The focus on the individual's response to governance strategies can rely on institutional changes to motivate behaviors that are environmentally more sustainable. Self-interest plays a role here because new institutional arrangements can sanction behaviors that create environmental harms and change the costs and benefits associated with a particular course of environmental action. New taxes, higher prices, better enforcement, and stronger penalties are examples of such institutional innovations. Actions change, but orientations remain the same.

Far more successful are those governance strategies that succeed in taking advantage of and changing the enviro-mental attitudes and values of individuals over time.13 A greater societal concern for the environment plays at least some part in the emergence of greener corporate strategies. At the same time, the reinvention of business and market agents as "green" has the capacity to transform them into friends rather than foes of the environment and legitimize their position as partners in environmental governance. 14 The popularity of private-social and public-private partnerships for pursuing environmental goals holds the lure of greater efficiency but also of greening the market.

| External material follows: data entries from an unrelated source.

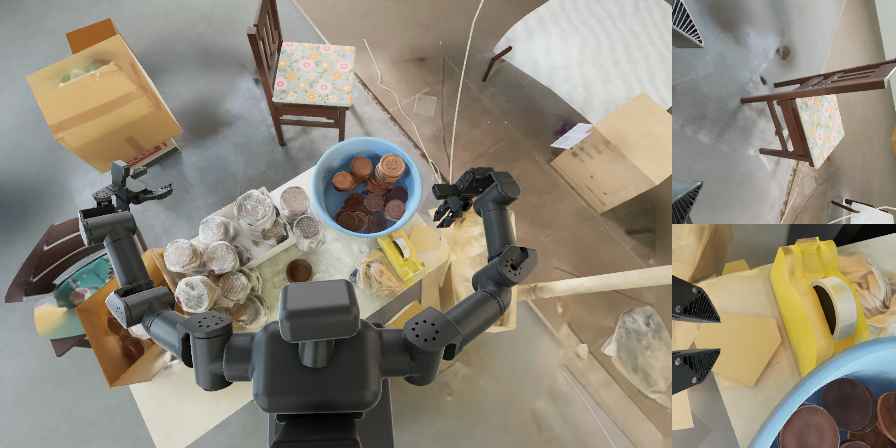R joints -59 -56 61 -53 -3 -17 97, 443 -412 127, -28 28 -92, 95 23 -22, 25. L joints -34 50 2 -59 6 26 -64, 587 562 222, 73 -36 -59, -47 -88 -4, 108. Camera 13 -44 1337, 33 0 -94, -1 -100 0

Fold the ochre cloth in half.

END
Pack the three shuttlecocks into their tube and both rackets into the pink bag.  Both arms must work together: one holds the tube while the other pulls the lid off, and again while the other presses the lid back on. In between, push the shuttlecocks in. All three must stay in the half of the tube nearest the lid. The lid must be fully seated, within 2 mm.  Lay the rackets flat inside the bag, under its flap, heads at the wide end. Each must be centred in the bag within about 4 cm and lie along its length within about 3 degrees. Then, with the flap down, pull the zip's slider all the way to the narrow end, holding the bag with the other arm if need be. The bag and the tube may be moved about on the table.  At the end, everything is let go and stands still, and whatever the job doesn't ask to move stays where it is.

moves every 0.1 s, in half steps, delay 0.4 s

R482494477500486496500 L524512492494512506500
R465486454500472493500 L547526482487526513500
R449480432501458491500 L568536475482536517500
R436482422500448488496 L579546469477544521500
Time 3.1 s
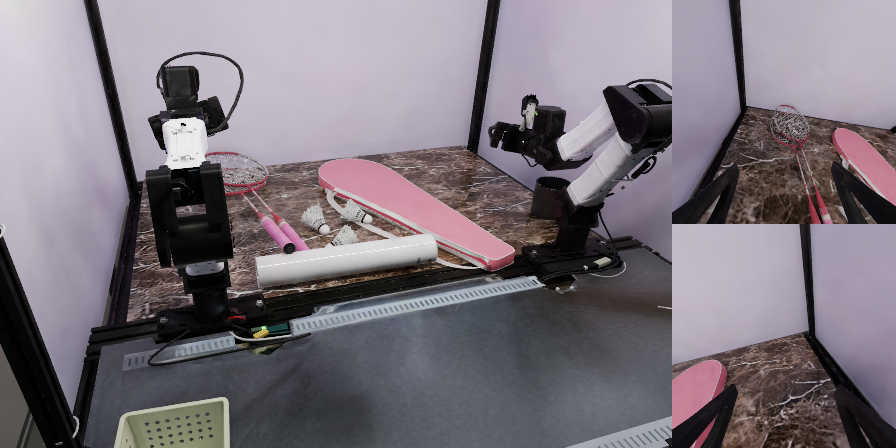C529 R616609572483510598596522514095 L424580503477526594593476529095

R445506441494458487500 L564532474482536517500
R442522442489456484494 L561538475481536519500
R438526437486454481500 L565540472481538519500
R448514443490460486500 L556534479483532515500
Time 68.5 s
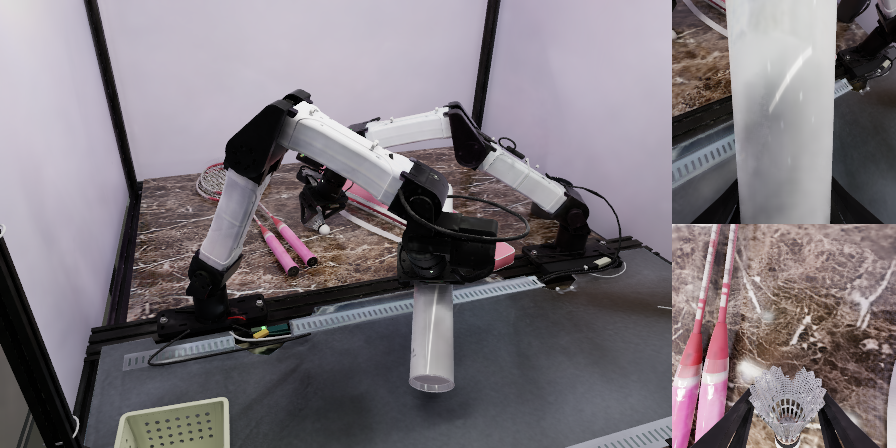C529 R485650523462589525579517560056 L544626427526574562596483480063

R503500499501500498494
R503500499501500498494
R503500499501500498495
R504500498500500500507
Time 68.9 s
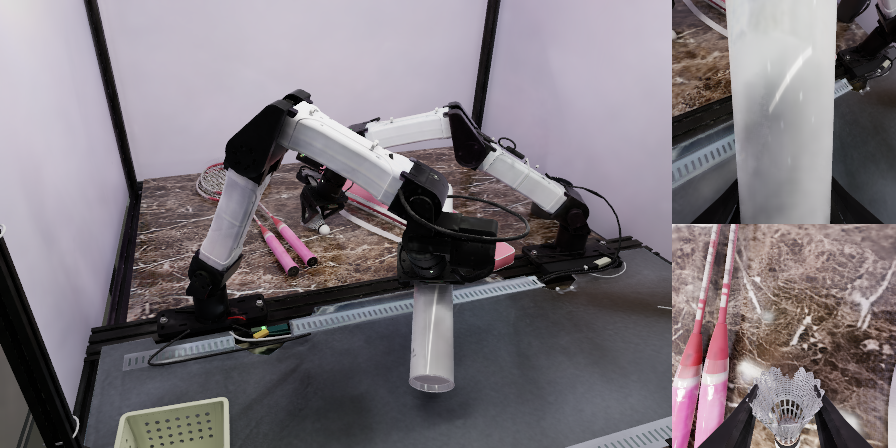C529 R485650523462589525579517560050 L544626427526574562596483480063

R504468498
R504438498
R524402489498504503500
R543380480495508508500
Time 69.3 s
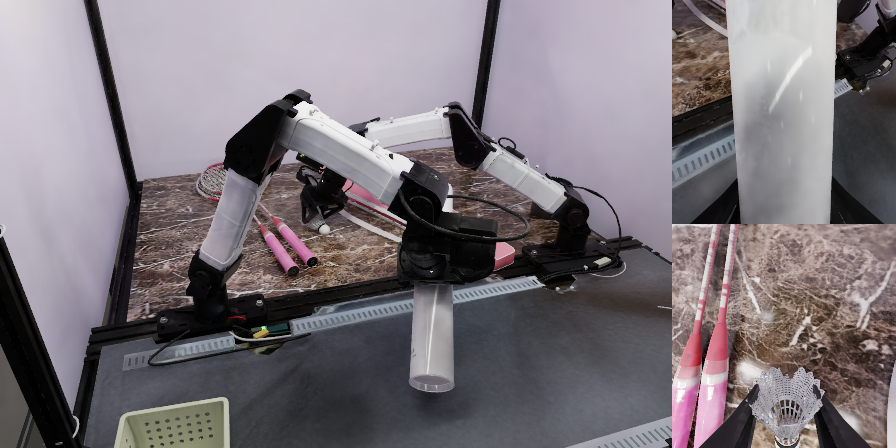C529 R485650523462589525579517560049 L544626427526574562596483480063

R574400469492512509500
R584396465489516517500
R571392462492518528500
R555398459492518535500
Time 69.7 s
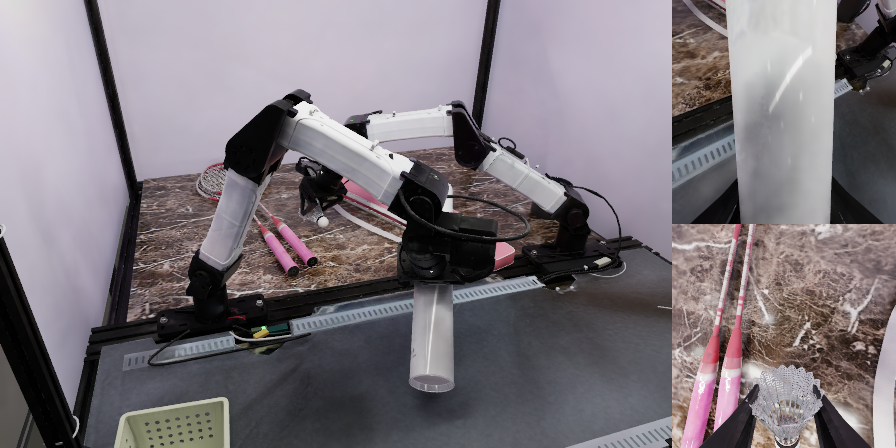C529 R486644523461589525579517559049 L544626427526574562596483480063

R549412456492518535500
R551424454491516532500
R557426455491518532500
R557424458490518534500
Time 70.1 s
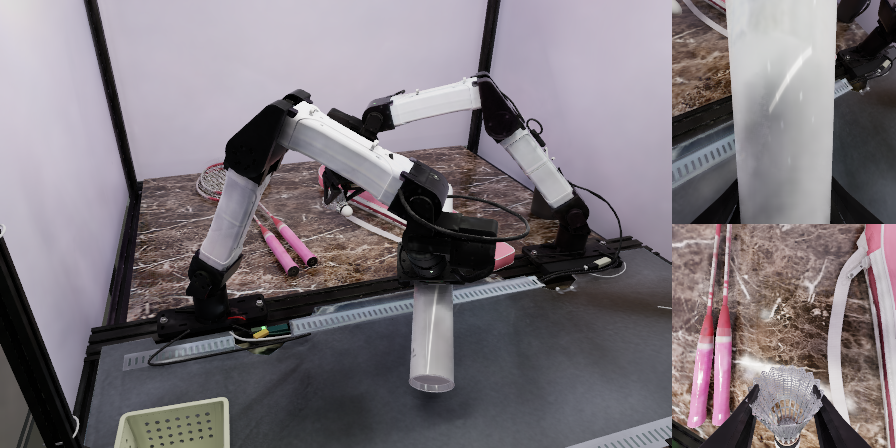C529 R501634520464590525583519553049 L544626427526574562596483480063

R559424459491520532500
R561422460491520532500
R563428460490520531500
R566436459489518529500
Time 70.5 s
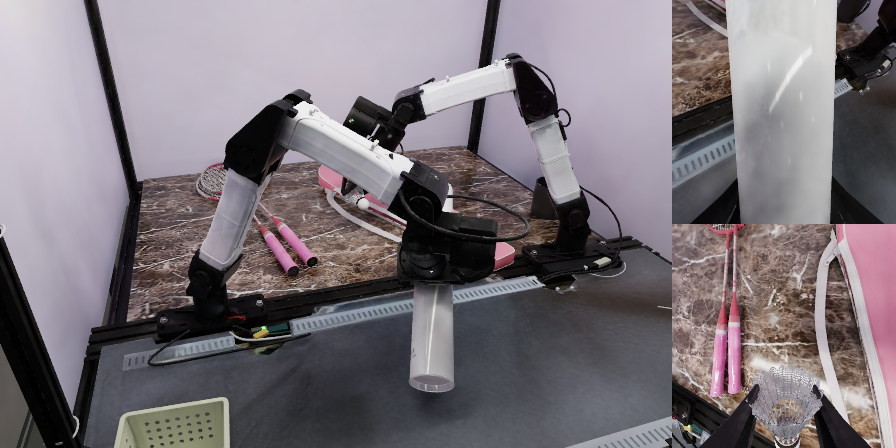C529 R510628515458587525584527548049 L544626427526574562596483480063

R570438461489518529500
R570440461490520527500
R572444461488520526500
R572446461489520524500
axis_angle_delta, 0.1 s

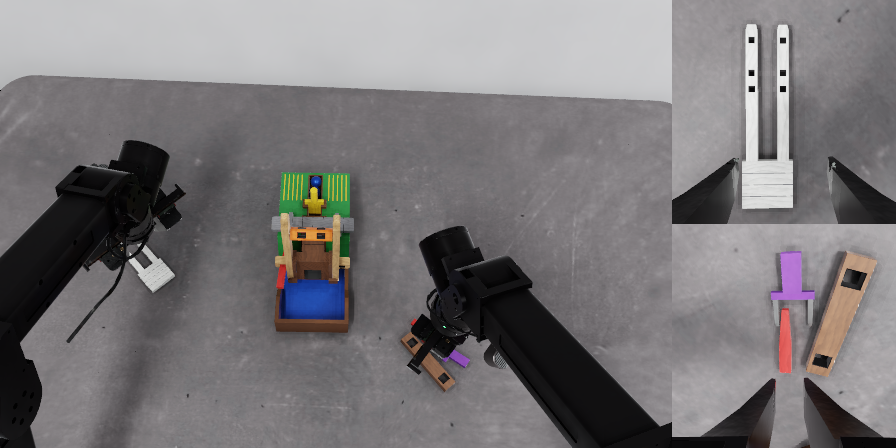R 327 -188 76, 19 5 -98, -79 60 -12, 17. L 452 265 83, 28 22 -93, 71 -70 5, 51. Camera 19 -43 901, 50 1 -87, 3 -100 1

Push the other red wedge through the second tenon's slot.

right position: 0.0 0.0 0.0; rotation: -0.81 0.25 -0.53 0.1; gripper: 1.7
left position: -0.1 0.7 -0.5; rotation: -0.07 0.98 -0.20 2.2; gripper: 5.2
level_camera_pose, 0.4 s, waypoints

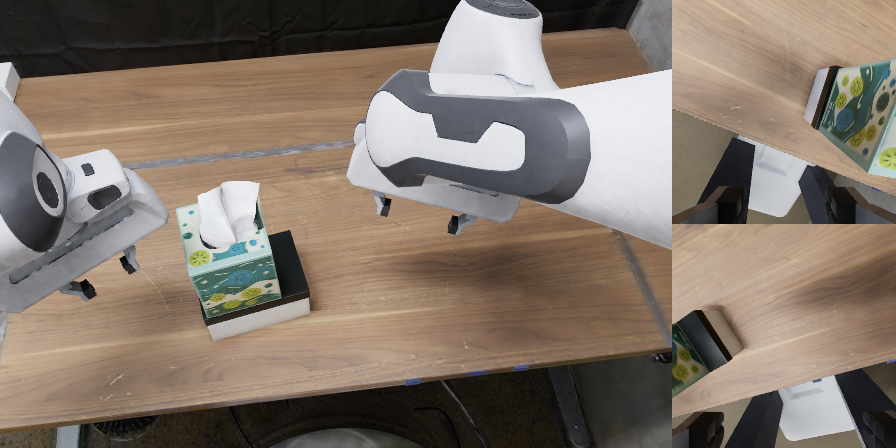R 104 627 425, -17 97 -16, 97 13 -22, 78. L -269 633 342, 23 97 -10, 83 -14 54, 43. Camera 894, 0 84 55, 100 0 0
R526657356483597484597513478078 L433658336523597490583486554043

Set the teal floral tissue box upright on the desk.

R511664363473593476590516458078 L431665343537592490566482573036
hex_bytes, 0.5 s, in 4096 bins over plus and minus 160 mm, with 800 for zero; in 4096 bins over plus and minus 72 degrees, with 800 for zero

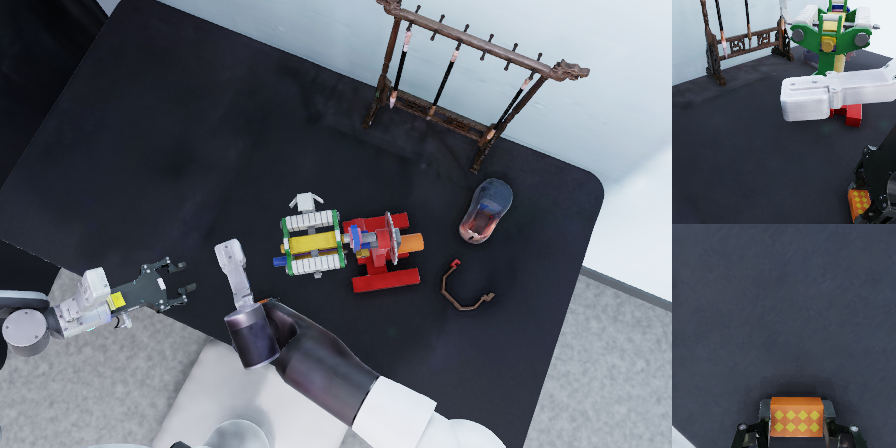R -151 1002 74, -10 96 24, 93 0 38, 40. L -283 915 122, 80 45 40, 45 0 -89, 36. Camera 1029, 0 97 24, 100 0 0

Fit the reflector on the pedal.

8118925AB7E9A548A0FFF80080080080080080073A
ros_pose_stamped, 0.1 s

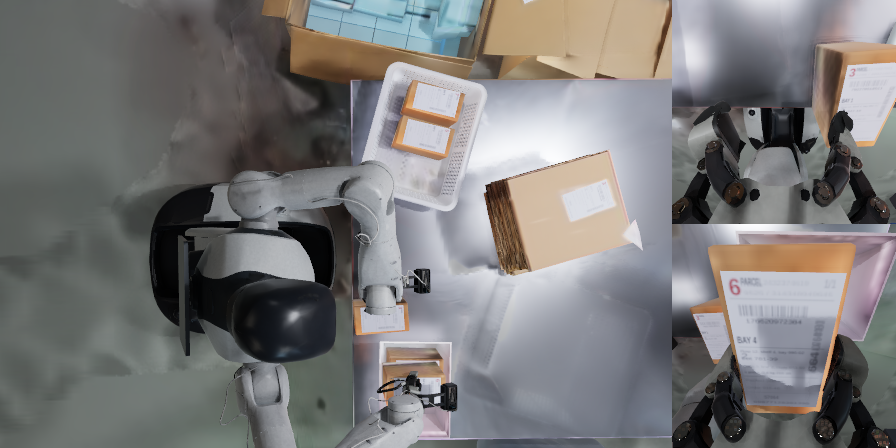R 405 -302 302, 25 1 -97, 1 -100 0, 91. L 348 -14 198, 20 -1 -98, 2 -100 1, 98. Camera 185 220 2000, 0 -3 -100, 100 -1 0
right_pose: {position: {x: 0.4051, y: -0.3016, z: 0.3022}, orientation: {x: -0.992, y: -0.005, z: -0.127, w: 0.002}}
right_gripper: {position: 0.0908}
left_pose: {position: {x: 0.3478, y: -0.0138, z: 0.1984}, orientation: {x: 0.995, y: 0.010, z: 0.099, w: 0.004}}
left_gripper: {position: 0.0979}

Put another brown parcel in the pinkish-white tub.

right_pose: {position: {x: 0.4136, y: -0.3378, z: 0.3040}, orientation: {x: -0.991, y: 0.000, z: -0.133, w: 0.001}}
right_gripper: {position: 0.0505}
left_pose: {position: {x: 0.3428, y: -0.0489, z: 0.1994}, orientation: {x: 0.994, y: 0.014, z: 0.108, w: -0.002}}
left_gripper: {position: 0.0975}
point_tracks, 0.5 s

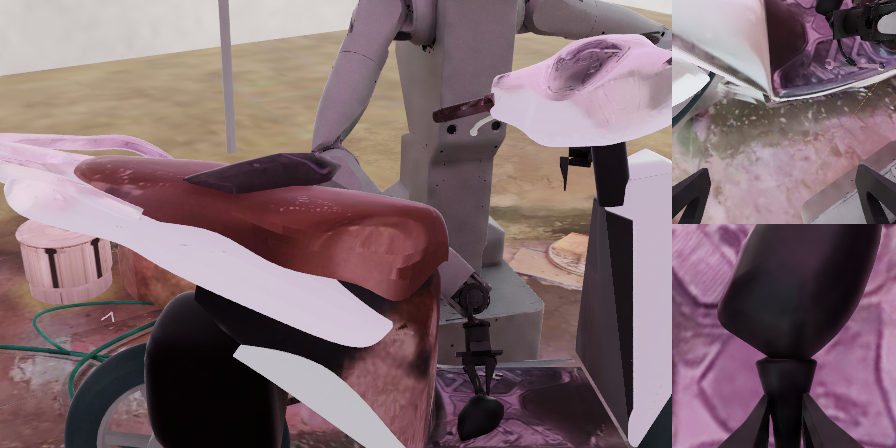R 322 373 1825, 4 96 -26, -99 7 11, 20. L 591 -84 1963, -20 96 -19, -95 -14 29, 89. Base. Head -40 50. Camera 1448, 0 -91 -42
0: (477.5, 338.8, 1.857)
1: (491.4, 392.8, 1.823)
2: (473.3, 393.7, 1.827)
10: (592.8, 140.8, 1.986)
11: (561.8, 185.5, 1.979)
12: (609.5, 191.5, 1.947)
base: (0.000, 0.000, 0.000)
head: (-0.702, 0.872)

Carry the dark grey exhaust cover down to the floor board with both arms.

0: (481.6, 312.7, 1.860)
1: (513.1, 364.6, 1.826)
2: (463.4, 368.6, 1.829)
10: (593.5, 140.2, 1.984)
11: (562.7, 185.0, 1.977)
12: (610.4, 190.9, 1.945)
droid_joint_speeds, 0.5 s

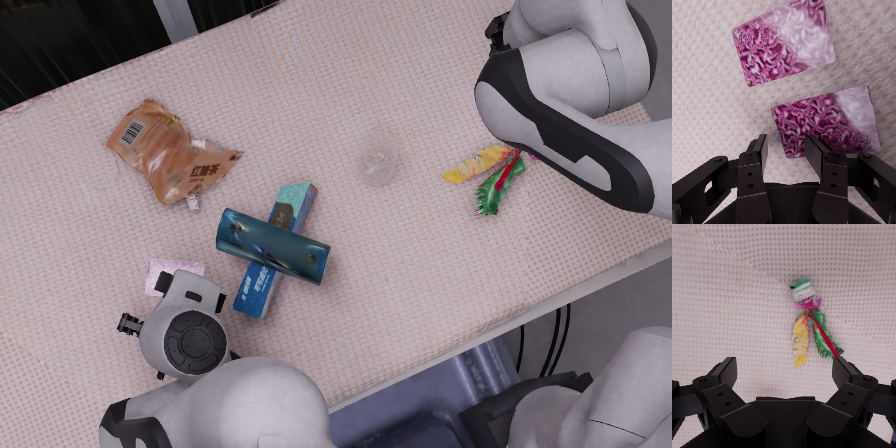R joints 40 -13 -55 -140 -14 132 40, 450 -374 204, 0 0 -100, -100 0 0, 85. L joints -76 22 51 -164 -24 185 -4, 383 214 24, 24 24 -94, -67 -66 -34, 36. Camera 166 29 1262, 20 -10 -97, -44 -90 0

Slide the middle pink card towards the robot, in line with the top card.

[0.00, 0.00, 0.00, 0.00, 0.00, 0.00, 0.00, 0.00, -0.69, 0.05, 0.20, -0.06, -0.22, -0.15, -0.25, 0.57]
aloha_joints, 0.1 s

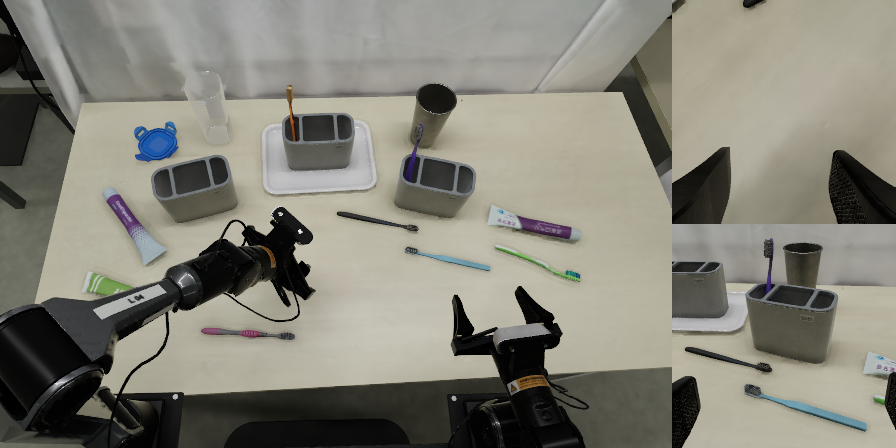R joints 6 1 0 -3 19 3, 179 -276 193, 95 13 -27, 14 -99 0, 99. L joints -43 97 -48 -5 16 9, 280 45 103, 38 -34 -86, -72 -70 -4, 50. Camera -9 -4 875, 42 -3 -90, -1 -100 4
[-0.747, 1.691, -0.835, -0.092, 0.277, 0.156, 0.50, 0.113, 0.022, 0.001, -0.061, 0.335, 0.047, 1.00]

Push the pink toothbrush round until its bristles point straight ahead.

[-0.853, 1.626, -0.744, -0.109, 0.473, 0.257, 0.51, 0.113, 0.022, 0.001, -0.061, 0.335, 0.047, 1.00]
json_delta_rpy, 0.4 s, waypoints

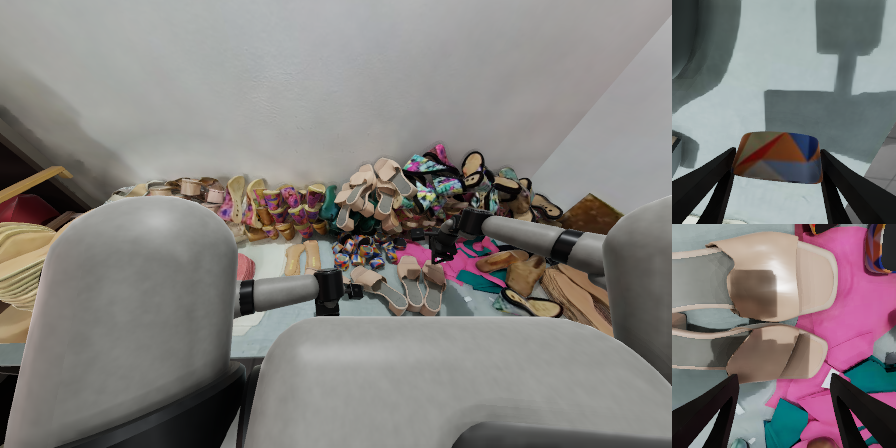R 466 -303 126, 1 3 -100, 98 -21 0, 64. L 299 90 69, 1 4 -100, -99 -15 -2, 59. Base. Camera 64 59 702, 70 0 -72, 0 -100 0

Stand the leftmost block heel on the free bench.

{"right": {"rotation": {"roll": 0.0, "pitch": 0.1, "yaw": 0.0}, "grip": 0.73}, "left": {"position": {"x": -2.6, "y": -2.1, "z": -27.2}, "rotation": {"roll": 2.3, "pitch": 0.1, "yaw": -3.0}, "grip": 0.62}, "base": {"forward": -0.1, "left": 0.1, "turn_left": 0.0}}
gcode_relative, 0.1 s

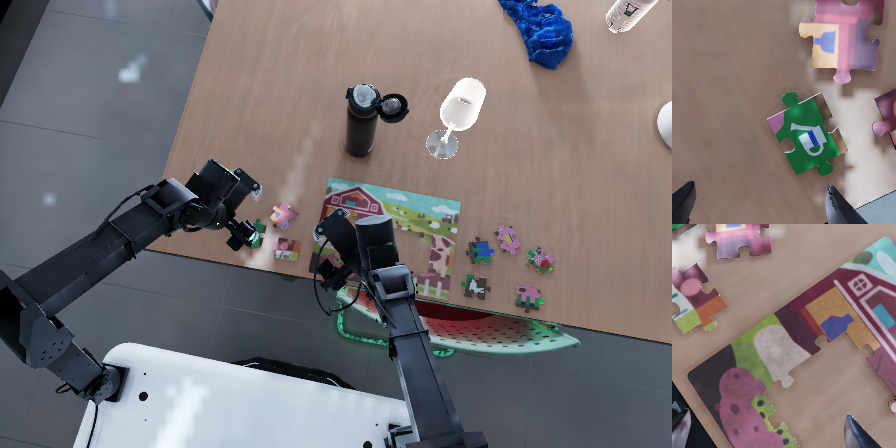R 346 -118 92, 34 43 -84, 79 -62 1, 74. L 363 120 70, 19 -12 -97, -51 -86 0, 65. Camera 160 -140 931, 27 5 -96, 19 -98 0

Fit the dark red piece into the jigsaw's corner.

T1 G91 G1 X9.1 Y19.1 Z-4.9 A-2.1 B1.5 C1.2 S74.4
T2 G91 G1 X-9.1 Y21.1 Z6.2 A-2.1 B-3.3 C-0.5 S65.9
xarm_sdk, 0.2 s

Hybrid forms of environmental governance also include multi- actor partnerships in which all three types of agents are involved. Such systems are common in the governance of water and forests but also for climate change.15

In terms of water management, Brazil's experience serves as one such example. There, many multi-party resource management councils and policy advisory bodies have emerged as alternatives to state action. These groups include multiple representatives from civil society, public officials, and private and corporate water users. They exist in more than 100 of Brazil's river basins and have adopted, at differing levels of success, state-of-the-art integrated watershed management mechanisms such as stakeholder participation, water permit and charging systems, and the adoption of the watershed as the management jurisdiction. In many ways, they are an improvement over the earlier, state-centric, hierarchical approach.16

However, the sytem of integrated watershed management in Brazil through the collaborative efforts of multiple actors stands in some contrast to a similarly collaborative effort: logging in the Congo Basin. The widespread selective felling of valuable hardwood species represents the coming together of the profit motive on the part of international logging companies, the appetite for hardwood timber on the part of consumers, and the many forms in which corruption allows industry actors to sidestep formal legislation. Nonetheless, some reason for hope may lie in the new ways in which international environmental NGOs have become involved in the monitoring of logging activities in the past five years, often with support and help from international donor organizations (the box on this page provides further details).

An Imperfect Revolution?

The reconfiguration of environmental governance so that the state is no longer the only or even the most important actor responsible for addressing environmental externalities has enormous implications. Many find market-inspired mechanisms and actors as the most promising avenues to address simultaneously the goals of growth, sustainability, and even equity. Others believe that the reliance on market mechanisms will only exacerbate the many inequalities (of political, economic, and social power) that are at the root of environmental degradation to begin with. According to these critics, those who have greater access and expertise are more likely to derive greater benefits from the new market mechanisms.17

In addition, an excessive reliance on market mechanisms can lead to what many scientists, including Diana Liver-man, director of Oxford University's Environmental Change Institute, have called the "commodification of nature."18 Rather than enhanced sustainability, greater efficiency in the utilization of natural resources is likely then to lead to higher rates of extraction and an unfair use of natural resources in relation to non-humans and future human generations. For others, especially those coming from a radical political economy perspective, hybrid forms of governance, especially those that include market actors, perpetuate a state of affairs in which the less powerful continue to lack the means and resources to influence environmental governance. Even if there is broader participation in environmental governance because more actors are now included, it is not more meaningful, because some actors continue to be unable to influence policy processes or shape environmental outcomes. 19 (The box on page 43 illustrates this in the context of community-based carbon forestry initiatives in Mexico.)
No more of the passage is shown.